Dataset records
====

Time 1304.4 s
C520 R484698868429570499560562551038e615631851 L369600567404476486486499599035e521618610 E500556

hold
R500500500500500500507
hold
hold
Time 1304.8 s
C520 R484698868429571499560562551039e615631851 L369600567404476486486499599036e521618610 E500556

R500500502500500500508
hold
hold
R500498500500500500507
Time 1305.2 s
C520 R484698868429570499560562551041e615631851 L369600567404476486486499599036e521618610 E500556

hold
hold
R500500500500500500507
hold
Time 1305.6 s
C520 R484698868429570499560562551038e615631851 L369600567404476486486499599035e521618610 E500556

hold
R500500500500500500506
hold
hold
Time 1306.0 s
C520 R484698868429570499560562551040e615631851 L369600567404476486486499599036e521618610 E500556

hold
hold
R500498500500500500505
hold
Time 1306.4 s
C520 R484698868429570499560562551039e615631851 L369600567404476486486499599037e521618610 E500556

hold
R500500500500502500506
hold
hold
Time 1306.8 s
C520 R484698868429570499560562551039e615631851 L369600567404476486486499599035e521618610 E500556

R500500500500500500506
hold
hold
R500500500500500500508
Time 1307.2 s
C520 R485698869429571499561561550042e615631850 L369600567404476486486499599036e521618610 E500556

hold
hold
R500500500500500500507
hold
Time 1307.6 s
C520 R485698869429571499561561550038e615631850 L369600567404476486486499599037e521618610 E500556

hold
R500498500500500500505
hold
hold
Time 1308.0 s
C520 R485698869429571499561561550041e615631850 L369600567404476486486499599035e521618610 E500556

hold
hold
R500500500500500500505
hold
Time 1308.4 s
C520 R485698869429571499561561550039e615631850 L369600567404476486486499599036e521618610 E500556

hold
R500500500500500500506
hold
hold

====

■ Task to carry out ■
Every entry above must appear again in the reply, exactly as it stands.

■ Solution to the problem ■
Time 1304.4 s
C520 R484698868429570499560562551038e615631851 L369600567404476486486499599035e521618610 E500556

hold
R500500500500500500507
hold
hold
Time 1304.8 s
C520 R484698868429571499560562551039e615631851 L369600567404476486486499599036e521618610 E500556

R500500502500500500508
hold
hold
R500498500500500500507
Time 1305.2 s
C520 R484698868429570499560562551041e615631851 L369600567404476486486499599036e521618610 E500556

hold
hold
R500500500500500500507
hold
Time 1305.6 s
C520 R484698868429570499560562551038e615631851 L369600567404476486486499599035e521618610 E500556

hold
R500500500500500500506
hold
hold
Time 1306.0 s
C520 R484698868429570499560562551040e615631851 L369600567404476486486499599036e521618610 E500556

hold
hold
R500498500500500500505
hold
Time 1306.4 s
C520 R484698868429570499560562551039e615631851 L369600567404476486486499599037e521618610 E500556

hold
R500500500500502500506
hold
hold
Time 1306.8 s
C520 R484698868429570499560562551039e615631851 L369600567404476486486499599035e521618610 E500556

R500500500500500500506
hold
hold
R500500500500500500508
Time 1307.2 s
C520 R485698869429571499561561550042e615631850 L369600567404476486486499599036e521618610 E500556

hold
hold
R500500500500500500507
hold
Time 1307.6 s
C520 R485698869429571499561561550038e615631850 L369600567404476486486499599037e521618610 E500556

hold
R500498500500500500505
hold
hold
Time 1308.0 s
C520 R485698869429571499561561550041e615631850 L369600567404476486486499599035e521618610 E500556

hold
hold
R500500500500500500505
hold
Time 1308.4 s
C520 R485698869429571499561561550039e615631850 L369600567404476486486499599036e521618610 E500556

hold
R500500500500500500506
hold
hold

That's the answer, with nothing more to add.